2. Hechos Del expediente, la Sala destaca los siguientes hechos relevantes: 2.1. Mediante Acuerdo PCSJA18-11077 del 16 de agosto de 2018, el Consejo Superior de la Judicatura convocó a concurso de méritos para la provisión de los cargos de funcionarios de la Rama Judicial. 2.2. La señora María Estefanía González Benavides se inscribió a la anterior convocatoria para proveer el cargo de juez administrativo y, el 2 de diciembre de 2018, presentó las pruebas de conocimientos generales y específicos, aptitudes y psicotécnicas. 2.3. Mediante Resolución No. CJR-559 del 28 de diciembre de 2018, la Unidad de

Administración de Carrera Judicial del Consejo Superior de la Judicatura publicó los resultados de la prueba de conocimientos y competencias.

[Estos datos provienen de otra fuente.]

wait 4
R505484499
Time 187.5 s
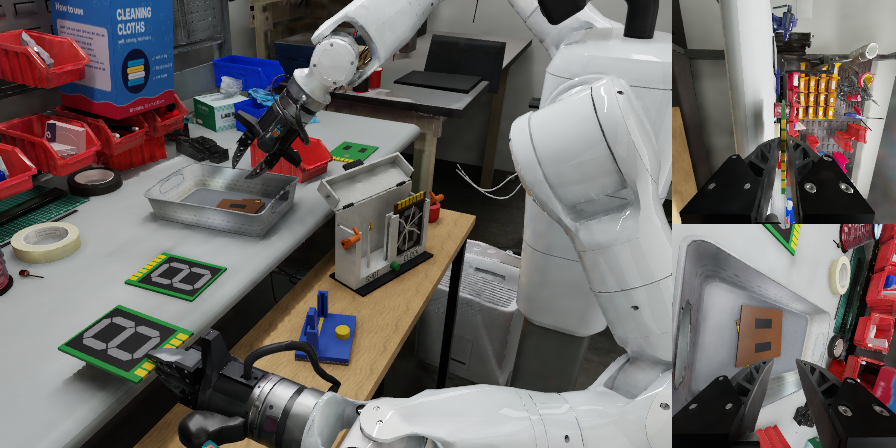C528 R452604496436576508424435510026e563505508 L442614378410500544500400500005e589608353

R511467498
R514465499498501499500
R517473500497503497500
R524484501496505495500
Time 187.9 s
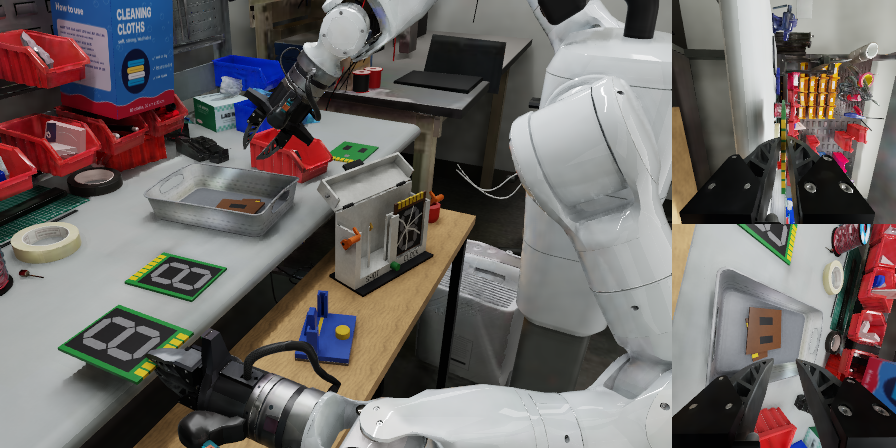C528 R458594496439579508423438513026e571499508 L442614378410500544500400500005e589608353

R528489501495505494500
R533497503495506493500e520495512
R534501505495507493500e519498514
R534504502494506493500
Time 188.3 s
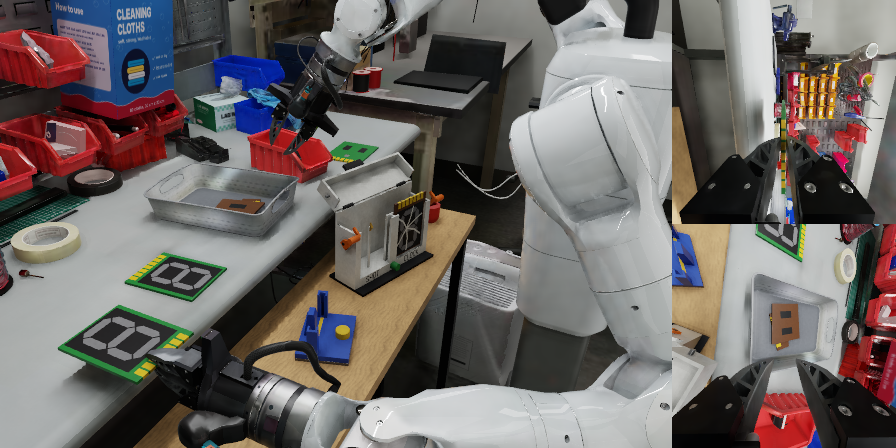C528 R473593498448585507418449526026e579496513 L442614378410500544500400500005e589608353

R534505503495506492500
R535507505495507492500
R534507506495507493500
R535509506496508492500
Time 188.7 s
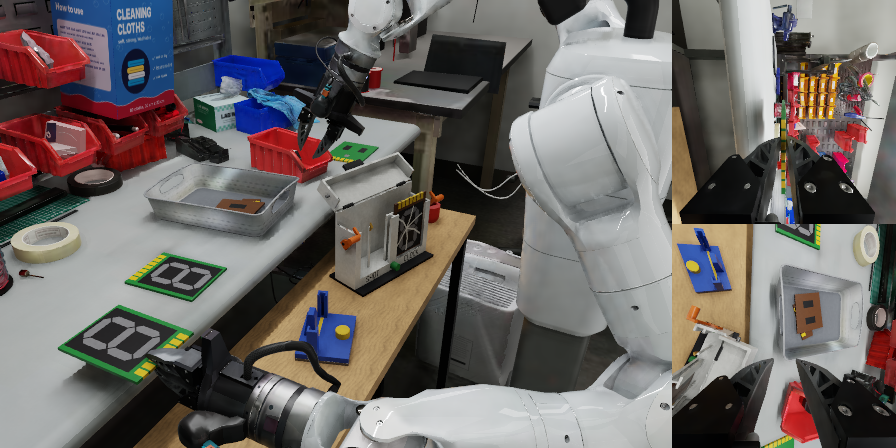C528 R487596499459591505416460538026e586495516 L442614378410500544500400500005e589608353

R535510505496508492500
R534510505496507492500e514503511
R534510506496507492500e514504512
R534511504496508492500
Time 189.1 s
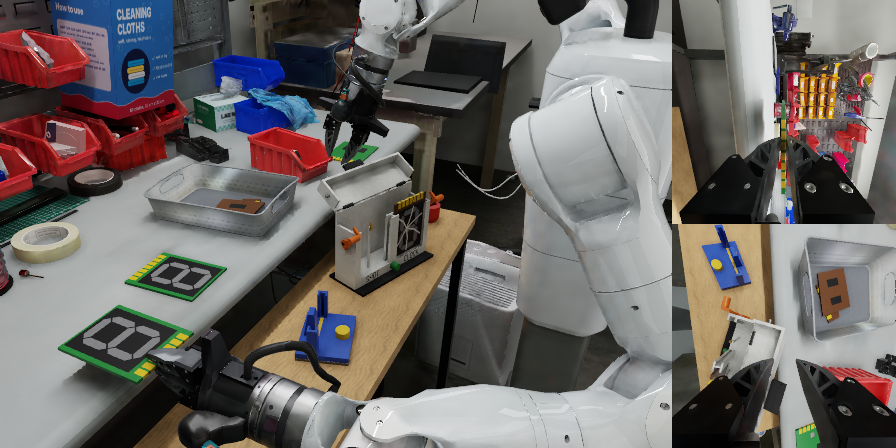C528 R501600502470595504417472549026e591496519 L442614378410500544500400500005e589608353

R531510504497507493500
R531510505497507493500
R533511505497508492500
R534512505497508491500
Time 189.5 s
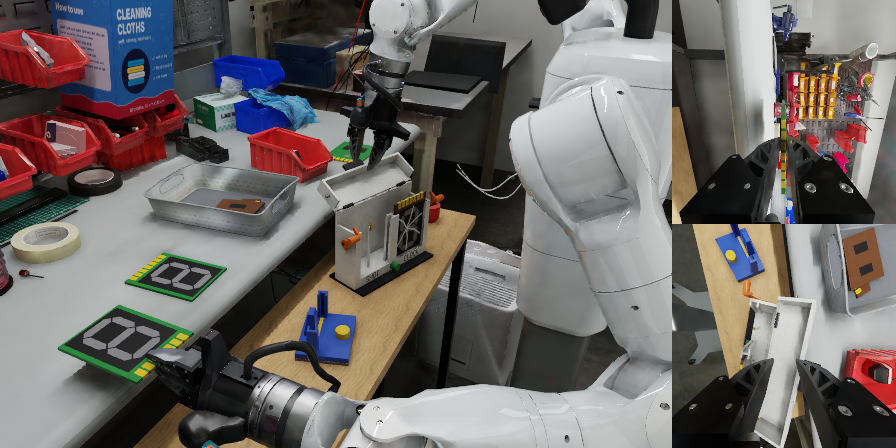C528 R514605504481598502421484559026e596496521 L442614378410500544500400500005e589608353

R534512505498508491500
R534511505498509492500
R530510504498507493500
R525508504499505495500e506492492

La demandante superó las pruebas con puntaje de 803,31. Esa decisión se publicó el 14 de enero de 2019. 2.4. En comunicado del 17 de mayo de 2019, el Consejo Superior de la Judicatura y la Universidad Nacional de Colombia informaron que se calificaría nuevamente

la prueba de aptitudes, toda vez que en el proceso no se actualizaron las claves de respuesta, cuestión que produjo imprecisiones en la calificación de los examinados. 2.5. Por Resolución No. CJR19-0679 del 7 de junio de 2019, la Unidad de Carrera Judicial corrigió la actuación administrativa y publicó el nuevo resultado de la prueba de aptitudes y conocimientos. En esta oportunidad, la señora González Benavides también superó la prueba con 914,87 puntos. 2.6. El 3 de julio de 2019, la señora González Benavides solicitó: (i) la exhibición de preguntas, el cuadernillo de respuestas, el número de aciertos y las claves de respuestas asignadas por la Universidad Nacional y (ii) la ampliación del término para presentar y sustentar el recurso de reposición contra la Resolución No. CJR19-0679 de 2019, de acuerdo a los hallazgos que encontrara en la jornada de exhibición. 2.7. El 11 de agosto de 2019, la actora acudió a la jornada de exhibición y revisó el contenido de la prueba y estimó que no se presentaron inconsistencias. Por lo anterior, manifestó que no recurrió la Resolución No. CJR19-0679 del 7 de junio de 2019. 2.8. Mediante Resolución CJR20-202 del 27 de octubre de 2020, “por la cual se corrige una actuación administrativa en el marco de la convocatoria 27”, la Unidad de Carrera Judicial del Consejo Superior de la Judicatura dispuso continuar el proceso de selección con una nueva citación y aplicación de pruebas de conocimientos generales y específicos, de aptitudes y psicotécnicas.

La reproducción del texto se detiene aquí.